Replicating some of the success Phi-1.5 with NanoPhi

When I started the NanoPhi project, I had clear goals

Using Phi-like data, textbooks
Using a Model in the 300-400m parameter range
Testing whether Censorship really affected a model

For My model, I chose GPT-2 Medium, a 350m Parameter model, which I finetuned and inferenced on the NanoGPT repository. It was easy to get started, as I'm familiar with the codebase, and I've made custom changes, optimizations and Bugfixes to the setup.

When It came to data, I started the way every project Replicating Phi-1.5 does: Textbooks. Two Great Starter Datasets are Nampdn's Tiny Textbooks, Along with the Sciphi dataset, and finetuning on just those two resulted in a huge performance increase. For one, it's refreshing to see the likes of GPT-2 small and medium go from simple sentence competition to textbook generators, a massive performance boost. Train and Val loss on finetuned downstream tasks were also unusually low, at around 0.71 and 0.74, possibly because the data was well structured, and very low noise.
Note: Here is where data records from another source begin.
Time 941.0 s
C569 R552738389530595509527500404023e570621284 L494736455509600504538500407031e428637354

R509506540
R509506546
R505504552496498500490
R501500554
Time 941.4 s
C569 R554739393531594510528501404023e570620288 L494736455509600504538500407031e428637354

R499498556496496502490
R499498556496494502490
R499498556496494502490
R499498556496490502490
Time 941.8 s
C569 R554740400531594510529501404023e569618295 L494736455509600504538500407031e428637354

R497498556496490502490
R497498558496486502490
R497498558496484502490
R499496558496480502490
Phi-1.5 also has other tasks, and It was quite interesting to try and Finetune a model on multitask data at the 300m scale, especially how the model still tends to cope well with 5 different varied tasks, Math, Code, Logic, Roleplay and Textbooks.

For the model, textbooks and roleplay were low-hanging fruit, as it could make textbooks and roleplay on novelty ideas, with less data compared to other categories, like asking for a textbook on "Lotuses and Ninja arts", where the textbook produced an instruction manual and QA on the usage of Lotuses by Ninja, whereas the roleplay described a moonlit pool, a dark ninja, and a precious lotus.

Code, Math, and Logic did not go so well. Initially, Logic was first seen as an emergent ability after training on textbooks gave the model basic Inductive Reasoning, like "If Beavers live in Dams and Dams are built on rivers, the Beavers must live in rivers." Further Usage of datasets like Open Platypus, did not provide much of an Improvement, but the model did start outputting small amounts of Legible Latex, and could probably produce more complex equations.

The Code parts of the NanoPhi Project are underutilized. The Model would probably be much better off if I happened to use a structured approach like the NanoPhi Paper. The current dataset simply uses ~5GB of code search net, yet this dataset is too advanced for the Level that this model is being trained for. Due to the mixture of Noisy Data and GPU constraints, the Model is weak at the basics of code and is weak at non-trivial code.

Math is affected by several reasons, including

bad base model. GPT-2s tokenizer isn't for numbers, and has few code tokens, so it may have been a bad Idea to start from this model, but I can't pretrain on a better tokenizer like GPT-4, so I'm stuck with this one
I may have saturated the amount of tasks the model can handle. No one has tried Teaching models of this size for multiple diverse domain tasks, and this may be the limit. However, if this were the case, then all the tasks would be worse off, but previous tasks are still performant at the same level.
Size Difficulties. As the GPT-3 paper said "LLMs are Generalist Engines" However, I'm nowhere near that size. Math, code, and logic might just be beyond the capabilities of these model scales.

For My work, Censorship did affect model Quality. While this could just be a side effect of my data choices, after incorporating the Pippa Dataset into the Model, its other writing skills grew significantly, with the model incorporating more sensory details and having a more coherent story, more spatially accurate, better In general. You could probably Achieve similar with a curated writing dataset, perhaps those offered by Palmyra. The Pippa Data also helps make the model good at POV and Spatial Human Body Anatomy, as the positions of characters tend to make sense, with arms, heads and legs all in the right places. (perhaps those sus c.ai chats are useful after all 😉)

But the coolest thing I found, is that the model creates its own tag, a custom task, which It calls [asy]. I don't see it in the training data, but it seems to mean a mixture of code and math, and it often shows up at the ends of Code and math ans. When You prompt Code for math or use [asy] instead of [Math], the model seems to perform better.

I would expand this work towards:

Working with this Data in longer context lens
Observe more Multitask data, Grokking Curves, and emergent capabilities
Pretraining on this data, or multi-epoch training
Replicating OS phi-1 coding dataset
Finetuning Larger Models to Increase factual knowledge and better formatting.